Я подробно объяснил Пашке, в чем дело.
– Надо искать в тайге, там уж наверняка крестовик живет. Надежда на тебя, выручай!
– А какой он, крестовик?
– У него по спине две темных полосы, напоминающие крест.
– А если я паука не найду, тогда совсем приостановится работа?
– вдруг спросил он.
– Да, работы остановятся, но до этого допускать нельзя, - ответил я.
– Так уж ты не подводи меня, постарайся…
Пашка вдруг весь загорелся, точно обожгла его какая-то мысль. Он вскочил, схватил шапку и, застегивая на ходу телогрейку, выбежал во двор.
– Косачей, косачей возьми!
– Я к дедушке побежал в зимовье, - крикнул он в окно и скрылся в сумраке…
…Прошел в бесполезных поисках и следующий день, Не было надежды и на Пашку, Что делать?..
В штабе уже заканчивался рабочий день. Вдруг слышу, кто-то ломится в помещение, не обращая внимания на окрик вахтера. Широко раскрывается дверь -на пороге кабинета появляется Гурьяныч с Пашкой. Оба раскрасневшиеся от быстрой ходьбы, возбужденные.
– Здравствуйте! К вам с удачей!
– говорит старик и поворачивается к Пашке.
– Выкладывай!
Пашка запускает обе руки в карманы телогрейки, достает спичечные коробки, а сам не сводит с меня сияющих глаз.

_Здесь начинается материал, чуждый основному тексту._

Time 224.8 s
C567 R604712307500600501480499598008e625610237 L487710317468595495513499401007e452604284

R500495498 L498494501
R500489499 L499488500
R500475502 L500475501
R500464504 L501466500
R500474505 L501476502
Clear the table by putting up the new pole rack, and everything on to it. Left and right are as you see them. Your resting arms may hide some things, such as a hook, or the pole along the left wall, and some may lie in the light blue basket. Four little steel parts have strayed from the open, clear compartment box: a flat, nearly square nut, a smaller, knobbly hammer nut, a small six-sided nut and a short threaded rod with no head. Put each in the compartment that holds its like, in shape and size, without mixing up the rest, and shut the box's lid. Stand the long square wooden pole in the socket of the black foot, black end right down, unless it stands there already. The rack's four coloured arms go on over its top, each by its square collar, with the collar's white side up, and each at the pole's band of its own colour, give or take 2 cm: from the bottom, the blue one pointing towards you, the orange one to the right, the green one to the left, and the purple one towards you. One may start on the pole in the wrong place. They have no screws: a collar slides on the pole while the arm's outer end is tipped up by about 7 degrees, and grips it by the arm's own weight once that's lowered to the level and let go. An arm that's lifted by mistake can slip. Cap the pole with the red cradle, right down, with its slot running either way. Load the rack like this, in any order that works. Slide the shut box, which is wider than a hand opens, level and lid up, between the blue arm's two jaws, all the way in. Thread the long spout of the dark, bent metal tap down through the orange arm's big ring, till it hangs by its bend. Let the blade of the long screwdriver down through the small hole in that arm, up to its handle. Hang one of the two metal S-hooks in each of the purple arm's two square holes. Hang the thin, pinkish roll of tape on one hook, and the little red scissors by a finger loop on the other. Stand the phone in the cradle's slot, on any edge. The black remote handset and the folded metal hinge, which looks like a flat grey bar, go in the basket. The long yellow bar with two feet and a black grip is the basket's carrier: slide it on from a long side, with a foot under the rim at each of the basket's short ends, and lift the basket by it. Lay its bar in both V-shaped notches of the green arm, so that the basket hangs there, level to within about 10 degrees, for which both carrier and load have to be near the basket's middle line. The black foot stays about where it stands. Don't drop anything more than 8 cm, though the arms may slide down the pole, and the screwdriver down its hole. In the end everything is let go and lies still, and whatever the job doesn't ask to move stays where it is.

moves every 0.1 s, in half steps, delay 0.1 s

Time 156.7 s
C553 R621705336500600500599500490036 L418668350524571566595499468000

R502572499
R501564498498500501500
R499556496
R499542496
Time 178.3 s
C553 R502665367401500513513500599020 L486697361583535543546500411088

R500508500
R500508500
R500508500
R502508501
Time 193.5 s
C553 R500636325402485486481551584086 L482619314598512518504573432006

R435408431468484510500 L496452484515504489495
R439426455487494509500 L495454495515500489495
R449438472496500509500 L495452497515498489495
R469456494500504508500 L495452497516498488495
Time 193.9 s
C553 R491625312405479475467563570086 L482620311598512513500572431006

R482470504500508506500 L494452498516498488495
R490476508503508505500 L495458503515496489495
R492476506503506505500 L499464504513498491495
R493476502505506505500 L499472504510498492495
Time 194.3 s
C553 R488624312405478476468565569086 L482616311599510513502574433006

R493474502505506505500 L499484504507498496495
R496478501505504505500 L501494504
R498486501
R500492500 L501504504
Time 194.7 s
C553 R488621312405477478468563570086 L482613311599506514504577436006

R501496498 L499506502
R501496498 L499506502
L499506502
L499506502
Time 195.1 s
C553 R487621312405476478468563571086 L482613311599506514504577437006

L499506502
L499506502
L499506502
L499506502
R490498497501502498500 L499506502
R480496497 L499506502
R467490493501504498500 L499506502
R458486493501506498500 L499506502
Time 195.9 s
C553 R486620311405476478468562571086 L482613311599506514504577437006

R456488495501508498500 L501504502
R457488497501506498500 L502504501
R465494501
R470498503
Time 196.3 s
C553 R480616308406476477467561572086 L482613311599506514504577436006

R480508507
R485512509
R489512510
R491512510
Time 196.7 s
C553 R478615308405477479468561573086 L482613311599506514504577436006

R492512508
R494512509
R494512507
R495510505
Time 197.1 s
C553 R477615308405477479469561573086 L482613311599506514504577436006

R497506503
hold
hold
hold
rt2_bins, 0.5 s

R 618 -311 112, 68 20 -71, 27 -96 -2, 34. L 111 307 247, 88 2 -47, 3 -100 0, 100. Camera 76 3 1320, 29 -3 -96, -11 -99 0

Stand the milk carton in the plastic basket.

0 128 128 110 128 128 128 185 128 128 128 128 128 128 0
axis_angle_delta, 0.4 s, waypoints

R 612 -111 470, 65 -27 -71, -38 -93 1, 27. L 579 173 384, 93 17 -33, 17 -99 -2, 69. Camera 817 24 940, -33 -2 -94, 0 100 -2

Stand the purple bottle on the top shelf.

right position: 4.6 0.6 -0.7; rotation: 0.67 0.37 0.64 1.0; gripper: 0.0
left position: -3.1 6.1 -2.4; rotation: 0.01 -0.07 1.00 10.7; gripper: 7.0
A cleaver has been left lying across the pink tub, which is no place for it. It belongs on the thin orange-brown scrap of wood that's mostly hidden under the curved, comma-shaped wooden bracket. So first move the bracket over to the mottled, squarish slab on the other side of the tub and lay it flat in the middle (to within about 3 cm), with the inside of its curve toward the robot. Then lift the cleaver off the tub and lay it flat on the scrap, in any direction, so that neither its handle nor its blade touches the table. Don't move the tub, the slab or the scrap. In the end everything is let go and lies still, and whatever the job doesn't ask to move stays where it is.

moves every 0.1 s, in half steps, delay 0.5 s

– Вот в этих коробочках по три кокона, - объявляет Гурьяныч.
– Куда столько!
– Это еще не все: принесли и живых крестовиков.
– И Пашка достает из-за пазухи несколько коробок, перевязанных цветными лоскутками.
– Все, как один, крупные. Вот этот - из дупла лиственницы, этот - из дровяника, этого поймал в остатке стога сена. Всех рассадил по разным коробкам, может, не одинаковая у них паутина.